Twenty years ago this woman was slapped so violently on the head by her husband that she suffered a brain haemorrhage, causing injuries that will end her life prematurely.

Her sharp mind has been stunted by two strokes, her nose broken and her beautiful face disfigured.

She was thrown against iron gates and strangled during a decade of humiliating domestic abuse.

Now doctors have told her she has permanent neurological damage that will slowly cripple her limbs and cannot be treated.

She says simply: “I was murdered in 1994 but it is taking me a very long time to die.”

The Ham&High cannot name the woman, who has lived in Hampstead for 28 years, because her ex-husband has not been charged with any crime.

This is despite significant evidence, including photos of the injuries, doctors’ notes referring to the attacks and witness statements from her two children.

The 58-year-old has spoken out this week to urge the government to scrap rules that stop prosecutors pursing some allegations of historic abuse, in the hope that other women who go to the police years after suffering domestic violence can seek justice.

She said: “I have been robbed of justice and I don’t even have my dignity left.

“The law of historic abuse against victims of domestic violence must be changed because people of my generation were beaten to the point where they are left with life-long damage.

“The limitation for cases to be brought should be never, just like rape.”

Her ex-husband, who she describes as a huge man who was a boxing champion as a teenager, was arrested in October last year but was this month told no further action will be taken.

She accuses him of four violent attacks between 1983 and 1994.

She now lives in assisted accommodation in Hampstead and is registered disabled, with chronic pain on the side of her face, and neurological problems that cause blurred vision, dizziness, slurred speech and difficulty walking.

Prosecutors could not charge her ex-husband with assault by beating because the offence must be put before a court within six months.

The Crown Prosecution Service (CPS) says evidence in her case was not strong enough to prove the more serious offences of actual or grievous bodily harm, which have no time limit.

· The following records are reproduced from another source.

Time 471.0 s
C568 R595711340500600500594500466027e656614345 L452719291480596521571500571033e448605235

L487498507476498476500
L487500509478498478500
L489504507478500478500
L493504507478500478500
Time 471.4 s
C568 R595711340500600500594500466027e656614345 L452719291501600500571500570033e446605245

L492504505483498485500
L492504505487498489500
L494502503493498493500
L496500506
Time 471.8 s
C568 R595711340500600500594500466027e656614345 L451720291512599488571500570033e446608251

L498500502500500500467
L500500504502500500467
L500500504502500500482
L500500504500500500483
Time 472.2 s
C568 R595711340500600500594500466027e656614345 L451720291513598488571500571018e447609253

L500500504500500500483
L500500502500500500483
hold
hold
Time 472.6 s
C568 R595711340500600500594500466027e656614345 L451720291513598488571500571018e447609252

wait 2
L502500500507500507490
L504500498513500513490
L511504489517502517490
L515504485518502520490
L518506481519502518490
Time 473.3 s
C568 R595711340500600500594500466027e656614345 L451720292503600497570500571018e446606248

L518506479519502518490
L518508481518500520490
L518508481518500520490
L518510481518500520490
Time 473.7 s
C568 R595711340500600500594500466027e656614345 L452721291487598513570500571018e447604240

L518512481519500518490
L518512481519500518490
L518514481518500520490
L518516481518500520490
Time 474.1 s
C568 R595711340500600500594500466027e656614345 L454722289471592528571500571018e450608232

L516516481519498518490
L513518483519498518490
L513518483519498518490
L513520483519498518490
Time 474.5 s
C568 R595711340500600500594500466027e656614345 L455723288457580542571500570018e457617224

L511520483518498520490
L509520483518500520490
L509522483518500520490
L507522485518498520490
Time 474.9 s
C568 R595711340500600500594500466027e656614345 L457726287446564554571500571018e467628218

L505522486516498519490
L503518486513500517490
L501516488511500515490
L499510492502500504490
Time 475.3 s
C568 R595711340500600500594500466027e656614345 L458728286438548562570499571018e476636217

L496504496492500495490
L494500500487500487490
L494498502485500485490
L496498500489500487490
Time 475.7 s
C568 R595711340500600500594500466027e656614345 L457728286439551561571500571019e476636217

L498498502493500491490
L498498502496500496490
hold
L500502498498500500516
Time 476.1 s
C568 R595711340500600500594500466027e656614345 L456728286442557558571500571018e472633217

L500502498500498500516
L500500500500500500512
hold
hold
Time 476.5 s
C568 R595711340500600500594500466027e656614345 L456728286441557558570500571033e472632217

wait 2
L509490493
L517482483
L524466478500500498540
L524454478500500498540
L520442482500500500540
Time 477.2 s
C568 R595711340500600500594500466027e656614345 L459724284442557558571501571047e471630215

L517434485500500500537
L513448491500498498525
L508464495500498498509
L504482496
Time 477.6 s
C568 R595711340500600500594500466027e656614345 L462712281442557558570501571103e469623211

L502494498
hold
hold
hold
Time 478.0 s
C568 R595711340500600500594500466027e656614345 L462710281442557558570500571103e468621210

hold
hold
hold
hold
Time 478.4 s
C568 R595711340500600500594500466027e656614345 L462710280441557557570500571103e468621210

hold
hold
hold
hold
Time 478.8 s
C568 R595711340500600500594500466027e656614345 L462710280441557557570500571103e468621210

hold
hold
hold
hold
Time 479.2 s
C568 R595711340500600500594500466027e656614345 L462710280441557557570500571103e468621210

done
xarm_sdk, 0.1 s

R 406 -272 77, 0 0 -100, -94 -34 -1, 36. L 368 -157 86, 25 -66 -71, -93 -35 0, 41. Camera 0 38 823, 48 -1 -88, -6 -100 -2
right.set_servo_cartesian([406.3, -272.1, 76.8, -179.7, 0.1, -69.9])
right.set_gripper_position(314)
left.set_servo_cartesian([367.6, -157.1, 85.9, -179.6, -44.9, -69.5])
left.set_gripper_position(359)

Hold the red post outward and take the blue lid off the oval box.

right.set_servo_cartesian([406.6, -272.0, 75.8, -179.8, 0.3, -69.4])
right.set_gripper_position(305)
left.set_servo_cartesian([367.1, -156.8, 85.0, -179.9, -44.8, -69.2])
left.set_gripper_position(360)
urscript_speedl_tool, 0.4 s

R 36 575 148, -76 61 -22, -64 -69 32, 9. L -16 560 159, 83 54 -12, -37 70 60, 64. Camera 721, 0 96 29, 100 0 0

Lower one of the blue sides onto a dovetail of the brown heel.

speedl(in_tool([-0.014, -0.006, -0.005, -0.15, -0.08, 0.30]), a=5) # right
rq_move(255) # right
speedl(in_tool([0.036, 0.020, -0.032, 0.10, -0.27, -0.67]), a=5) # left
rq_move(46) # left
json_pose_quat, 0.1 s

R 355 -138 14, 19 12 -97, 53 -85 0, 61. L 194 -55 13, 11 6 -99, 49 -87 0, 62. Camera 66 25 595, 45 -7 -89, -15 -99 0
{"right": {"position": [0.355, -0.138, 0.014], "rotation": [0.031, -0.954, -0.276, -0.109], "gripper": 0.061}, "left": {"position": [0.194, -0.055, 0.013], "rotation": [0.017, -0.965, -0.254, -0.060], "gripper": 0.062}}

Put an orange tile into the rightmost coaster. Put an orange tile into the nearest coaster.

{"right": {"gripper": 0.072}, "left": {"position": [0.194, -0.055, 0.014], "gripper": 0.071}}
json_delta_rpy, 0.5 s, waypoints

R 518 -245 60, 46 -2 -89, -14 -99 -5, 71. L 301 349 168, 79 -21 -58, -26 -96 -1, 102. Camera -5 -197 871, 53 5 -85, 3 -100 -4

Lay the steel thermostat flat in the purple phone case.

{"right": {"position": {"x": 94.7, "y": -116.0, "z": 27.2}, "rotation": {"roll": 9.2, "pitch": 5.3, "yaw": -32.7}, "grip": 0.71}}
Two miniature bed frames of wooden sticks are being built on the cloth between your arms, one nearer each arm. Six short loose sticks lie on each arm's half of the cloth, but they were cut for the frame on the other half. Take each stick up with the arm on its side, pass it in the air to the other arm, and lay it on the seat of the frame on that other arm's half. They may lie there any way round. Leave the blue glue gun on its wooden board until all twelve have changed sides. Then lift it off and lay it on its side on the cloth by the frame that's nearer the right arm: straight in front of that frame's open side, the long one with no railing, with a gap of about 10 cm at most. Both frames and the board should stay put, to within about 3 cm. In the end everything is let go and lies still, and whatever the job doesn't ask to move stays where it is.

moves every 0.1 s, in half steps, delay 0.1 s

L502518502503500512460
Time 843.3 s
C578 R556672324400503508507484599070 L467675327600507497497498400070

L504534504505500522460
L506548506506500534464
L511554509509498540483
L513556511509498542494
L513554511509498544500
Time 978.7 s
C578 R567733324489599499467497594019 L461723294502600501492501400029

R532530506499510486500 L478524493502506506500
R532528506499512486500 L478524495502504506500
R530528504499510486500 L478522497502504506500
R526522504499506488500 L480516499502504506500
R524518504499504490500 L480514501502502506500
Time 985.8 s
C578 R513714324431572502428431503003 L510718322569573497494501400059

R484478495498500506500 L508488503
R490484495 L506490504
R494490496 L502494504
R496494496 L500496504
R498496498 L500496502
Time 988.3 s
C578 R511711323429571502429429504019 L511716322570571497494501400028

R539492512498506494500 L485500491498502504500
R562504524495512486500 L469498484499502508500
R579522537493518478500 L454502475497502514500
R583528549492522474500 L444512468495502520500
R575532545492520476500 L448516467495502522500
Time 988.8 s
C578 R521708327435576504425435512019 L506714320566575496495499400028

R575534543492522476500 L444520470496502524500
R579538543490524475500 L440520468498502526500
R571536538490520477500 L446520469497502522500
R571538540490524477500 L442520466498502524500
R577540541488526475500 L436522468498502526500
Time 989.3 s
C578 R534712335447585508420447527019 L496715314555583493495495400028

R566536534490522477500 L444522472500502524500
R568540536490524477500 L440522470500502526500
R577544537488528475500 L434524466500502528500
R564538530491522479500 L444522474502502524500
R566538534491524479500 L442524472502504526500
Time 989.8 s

This was partly because of the difficulty in accessing full medical records from two decades ago.

The CPS’s decision was all the more devastating as it took the woman 20 years to find the strength to report her ex-husband to police.

“You report them and then what?” she said. “They walk away feeling even more victorious than when they disabled you and that’s what happened with me. When will justice come?

“To take away my quality of life, to take away my mind, I’m afraid of my own shadow.

“I don’t know why I wanted to speak out but maybe it’s so someone can be saved, because I didn’t get the chance to be saved.”

A CPS spokesman said the case has been reviewed under the Victim’s Right to Review scheme and there remains a potential for an appeal against the decision not to take action against her ex-husband.